Tax cuts set to benefit La Trobe residents

Low to middle income earners are set to earn more under Labor's proposed changes to the stage 3 tax cuts. PICTURE: ON FILE

By Tyler Wright

The electorate of La Trobe is set to benefit the most from the Labor Government’s amendments to the stage 3 tax cuts in Victoria, according to independent think tank The Australian Institute.

According to the recent report, the electorate will benefit from an additional $46 million as a whole, with each taxpayer $369.16 better off compared to the original stage 3 tax cuts legislated by the Liberal Government in 2019.

The paper used taxation statistics by postcode from the Australian Tax Office (ATO) and aggregated them into federal electorates, added up the number of taxpayers in each tax bracket for each electorate.

“The modified Stage 3 tax cuts give a larger tax cut to low-and middle-income earners, the biggest winners are those electorates that have a larger proportion of low-and middle-income taxpayers,” The Australian Institute’s report read.

The Prime Minister broke a promise that the party would not amend the cuts.

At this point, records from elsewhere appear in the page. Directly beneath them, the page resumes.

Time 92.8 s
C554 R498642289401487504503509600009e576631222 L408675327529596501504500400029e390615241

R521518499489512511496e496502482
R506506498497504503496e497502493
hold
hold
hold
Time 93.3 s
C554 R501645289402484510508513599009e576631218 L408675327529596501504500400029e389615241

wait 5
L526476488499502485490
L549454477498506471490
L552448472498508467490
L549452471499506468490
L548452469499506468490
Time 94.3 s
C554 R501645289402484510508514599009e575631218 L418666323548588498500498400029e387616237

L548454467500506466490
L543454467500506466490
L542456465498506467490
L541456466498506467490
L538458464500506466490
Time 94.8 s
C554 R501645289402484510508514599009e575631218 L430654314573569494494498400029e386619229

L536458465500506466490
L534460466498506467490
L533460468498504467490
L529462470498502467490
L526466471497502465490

While the Coalition will attempt to amend the bill, it will not stand in the way of Labor’s changes, supporting the amendment in order to ‘help Australians’.

Liberal La Trobe MP Jason Wood said his office had received “two or three emails” from constituents calling for the Liberal Party to support the changes.

“They didn’t want to lose the money; when I’ve gone out there, other people have, like doctors, have made it very clear to me that they’re obviously not happy about the changes.

“Overall, people really hurt, and that’s the key message I’m hearing, the cost of living…everything’s going up, insurance is going up.

“I get more emails on potholes than tax cuts.”

Mr Wood said the scrapping of funding for the duplication of Wellington Road between the 2022-23 budget and slashing over $100 million of funding the Sealing the Hills program, which was set to seal 100 kilometres of roads in the Cardinia Shire in the 2022-23 budget, are other examples of broken promises from the Federal government.

“These were election commitments made by Labor back in 2019, and they’ve walked away,” he said.

“Reducing the tax rate from 19 to 16 [per cent], we will support that, we’re not gonna stop anyone from getting a tax cut, but the point is Labor, they never put any amendments on it in the last four years and all of a sudden they change it, and that was election commitments, and that’s our issue.

“There was stage one and stage two [cuts] more for low income earners and stage three was for people earning more, and that was the agreement through two elections.”

Speaking to the ABC, Casey MP Aaron Violi also criticised Prime Minister Anthony Abanese’s “broken promise” that the Labor Party would not amend the stage 3 tax cuts.

“Most Australians will gain $804 in that low and middle income bracket,” he said.

“That, for perspective for viewers, is $15 a week, starting on the 1st of July.

“Petrol in my community is $2.19 today, that’s about six litres of petrol in about five months that this government is promising people for cost of living.

“So he’s [Albanese’s] broken his promise, he’s broken his word, and he’s not delivering significant, tangible relief to Australians today, he’s making them wait five months.

“It’s $15 a week for most, and he could have acted last year when he slugged everyone an extra $1500 on their tax bill.”

The Federal Labor Government cited a global inflation spike, interest rate rises and ‘greater global uncertainty’ as its reasons for the changes.